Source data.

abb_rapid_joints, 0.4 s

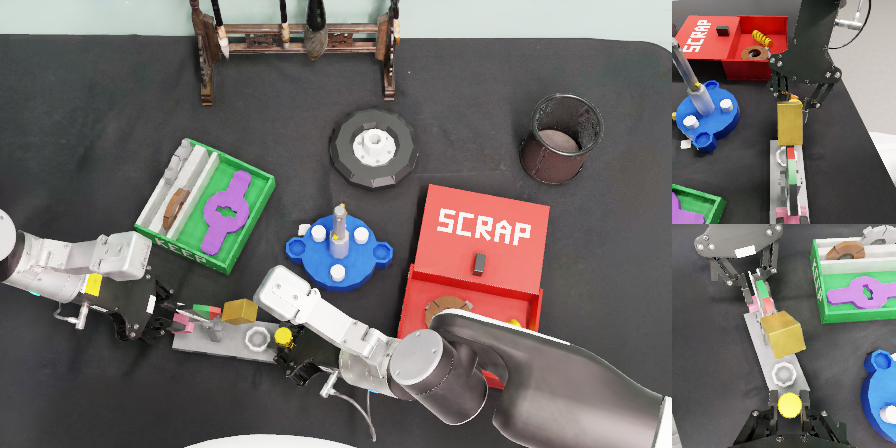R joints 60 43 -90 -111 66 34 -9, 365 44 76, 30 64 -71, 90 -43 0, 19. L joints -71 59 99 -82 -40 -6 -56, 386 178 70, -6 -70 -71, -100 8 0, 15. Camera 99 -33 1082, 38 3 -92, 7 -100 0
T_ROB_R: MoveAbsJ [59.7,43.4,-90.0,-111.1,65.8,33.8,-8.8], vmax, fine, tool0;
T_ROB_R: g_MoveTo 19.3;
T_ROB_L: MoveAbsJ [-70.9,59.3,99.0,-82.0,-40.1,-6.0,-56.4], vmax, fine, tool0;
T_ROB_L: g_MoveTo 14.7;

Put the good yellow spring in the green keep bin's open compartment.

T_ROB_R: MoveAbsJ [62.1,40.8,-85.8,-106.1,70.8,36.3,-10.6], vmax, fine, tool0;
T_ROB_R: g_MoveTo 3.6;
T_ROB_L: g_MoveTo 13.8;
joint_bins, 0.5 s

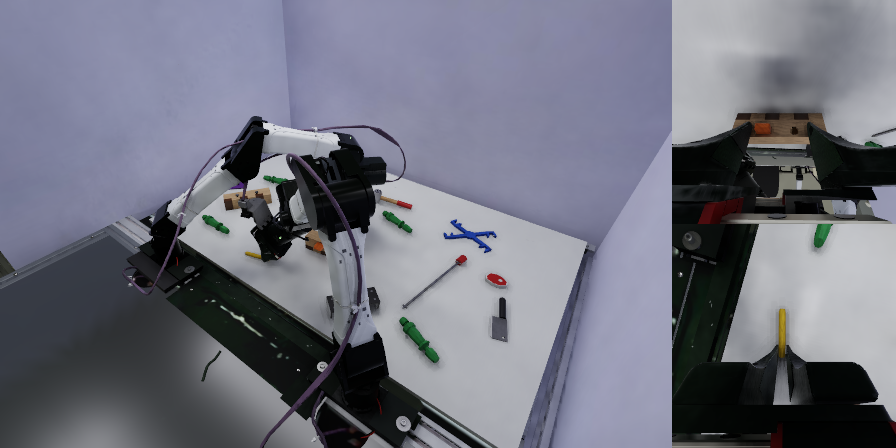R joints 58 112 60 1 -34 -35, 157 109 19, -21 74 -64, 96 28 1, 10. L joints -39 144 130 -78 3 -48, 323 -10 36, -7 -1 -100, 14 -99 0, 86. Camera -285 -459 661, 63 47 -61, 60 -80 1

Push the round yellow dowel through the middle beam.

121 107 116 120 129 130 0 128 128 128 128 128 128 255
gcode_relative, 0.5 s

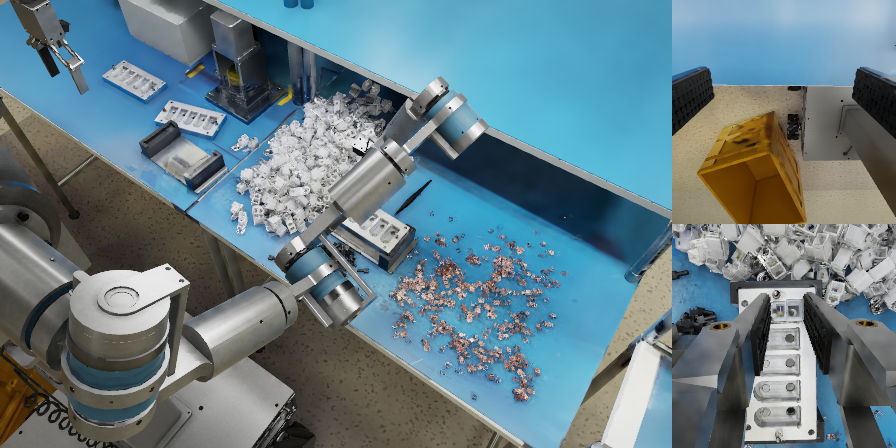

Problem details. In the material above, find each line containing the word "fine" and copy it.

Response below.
T_ROB_R: MoveAbsJ [59.7,43.4,-90.0,-111.1,65.8,33.8,-8.8], vmax, fine, tool0;
T_ROB_L: MoveAbsJ [-70.9,59.3,99.0,-82.0,-40.1,-6.0,-56.4], vmax, fine, tool0;
T_ROB_R: MoveAbsJ [62.1,40.8,-85.8,-106.1,70.8,36.3,-10.6], vmax, fine, tool0;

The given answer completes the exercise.